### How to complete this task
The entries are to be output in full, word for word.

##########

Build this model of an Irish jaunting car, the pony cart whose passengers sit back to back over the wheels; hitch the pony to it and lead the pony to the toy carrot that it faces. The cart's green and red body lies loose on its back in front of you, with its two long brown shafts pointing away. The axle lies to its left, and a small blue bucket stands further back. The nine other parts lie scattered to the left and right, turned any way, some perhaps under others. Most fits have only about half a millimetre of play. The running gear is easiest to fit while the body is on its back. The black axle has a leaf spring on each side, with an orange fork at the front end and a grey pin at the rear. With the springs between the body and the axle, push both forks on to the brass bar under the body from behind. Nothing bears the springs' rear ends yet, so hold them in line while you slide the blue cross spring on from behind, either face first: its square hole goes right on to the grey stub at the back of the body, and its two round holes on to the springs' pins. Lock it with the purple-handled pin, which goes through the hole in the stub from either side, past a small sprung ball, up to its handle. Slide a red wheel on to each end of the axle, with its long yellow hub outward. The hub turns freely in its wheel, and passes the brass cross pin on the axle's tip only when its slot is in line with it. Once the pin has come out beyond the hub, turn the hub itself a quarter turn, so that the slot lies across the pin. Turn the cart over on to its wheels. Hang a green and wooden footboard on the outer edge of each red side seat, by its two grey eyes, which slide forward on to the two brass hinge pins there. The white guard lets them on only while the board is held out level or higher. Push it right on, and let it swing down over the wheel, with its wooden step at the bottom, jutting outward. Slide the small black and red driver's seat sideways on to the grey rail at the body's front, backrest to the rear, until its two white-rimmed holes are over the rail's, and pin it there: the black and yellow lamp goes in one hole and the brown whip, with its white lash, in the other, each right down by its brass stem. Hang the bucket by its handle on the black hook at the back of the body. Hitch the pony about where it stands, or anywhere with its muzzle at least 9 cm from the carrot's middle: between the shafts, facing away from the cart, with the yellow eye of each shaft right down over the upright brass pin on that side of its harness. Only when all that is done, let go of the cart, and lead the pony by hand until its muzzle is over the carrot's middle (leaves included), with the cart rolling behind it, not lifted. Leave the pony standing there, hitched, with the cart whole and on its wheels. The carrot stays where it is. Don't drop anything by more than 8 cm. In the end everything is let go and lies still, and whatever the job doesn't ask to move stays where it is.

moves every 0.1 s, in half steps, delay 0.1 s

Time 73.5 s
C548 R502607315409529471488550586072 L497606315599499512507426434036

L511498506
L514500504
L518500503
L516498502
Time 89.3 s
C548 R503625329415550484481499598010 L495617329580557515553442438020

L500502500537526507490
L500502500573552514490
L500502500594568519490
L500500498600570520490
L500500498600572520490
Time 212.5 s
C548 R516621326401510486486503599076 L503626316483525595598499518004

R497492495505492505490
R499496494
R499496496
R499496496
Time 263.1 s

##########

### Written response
Build this model of an Irish jaunting car, the pony cart whose passengers sit back to back over the wheels; hitch the pony to it and lead the pony to the toy carrot that it faces. The cart's green and red body lies loose on its back in front of you, with its two long brown shafts pointing away. The axle lies to its left, and a small blue bucket stands further back. The nine other parts lie scattered to the left and right, turned any way, some perhaps under others. Most fits have only about half a millimetre of play. The running gear is easiest to fit while the body is on its back. The black axle has a leaf spring on each side, with an orange fork at the front end and a grey pin at the rear. With the springs between the body and the axle, push both forks on to the brass bar under the body from behind. Nothing bears the springs' rear ends yet, so hold them in line while you slide the blue cross spring on from behind, either face first: its square hole goes right on to the grey stub at the back of the body, and its two round holes on to the springs' pins. Lock it with the purple-handled pin, which goes through the hole in the stub from either side, past a small sprung ball, up to its handle. Slide a red wheel on to each end of the axle, with its long yellow hub outward. The hub turns freely in its wheel, and passes the brass cross pin on the axle's tip only when its slot is in line with it. Once the pin has come out beyond the hub, turn the hub itself a quarter turn, so that the slot lies across the pin. Turn the cart over on to its wheels. Hang a green and wooden footboard on the outer edge of each red side seat, by its two grey eyes, which slide forward on to the two brass hinge pins there. The white guard lets them on only while the board is held out level or higher. Push it right on, and let it swing down over the wheel, with its wooden step at the bottom, jutting outward. Slide the small black and red driver's seat sideways on to the grey rail at the body's front, backrest to the rear, until its two white-rimmed holes are over the rail's, and pin it there: the black and yellow lamp goes in one hole and the brown whip, with its white lash, in the other, each right down by its brass stem. Hang the bucket by its handle on the black hook at the back of the body. Hitch the pony about where it stands, or anywhere with its muzzle at least 9 cm from the carrot's middle: between the shafts, facing away from the cart, with the yellow eye of each shaft right down over the upright brass pin on that side of its harness. Only when all that is done, let go of the cart, and lead the pony by hand until its muzzle is over the carrot's middle (leaves included), with the cart rolling behind it, not lifted. Leave the pony standing there, hitched, with the cart whole and on its wheels. The carrot stays where it is. Don't drop anything by more than 8 cm. In the end everything is let go and lies still, and whatever the job doesn't ask to move stays where it is.

moves every 0.1 s, in half steps, delay 0.1 s

Time 73.5 s
C548 R502607315409529471488550586072 L497606315599499512507426434036

L511498506
L514500504
L518500503
L516498502
Time 89.3 s
C548 R503625329415550484481499598010 L495617329580557515553442438020

L500502500537526507490
L500502500573552514490
L500502500594568519490
L500500498600570520490
L500500498600572520490
Time 212.5 s
C548 R516621326401510486486503599076 L503626316483525595598499518004

R497492495505492505490
R499496494
R499496496
R499496496
Time 263.1 s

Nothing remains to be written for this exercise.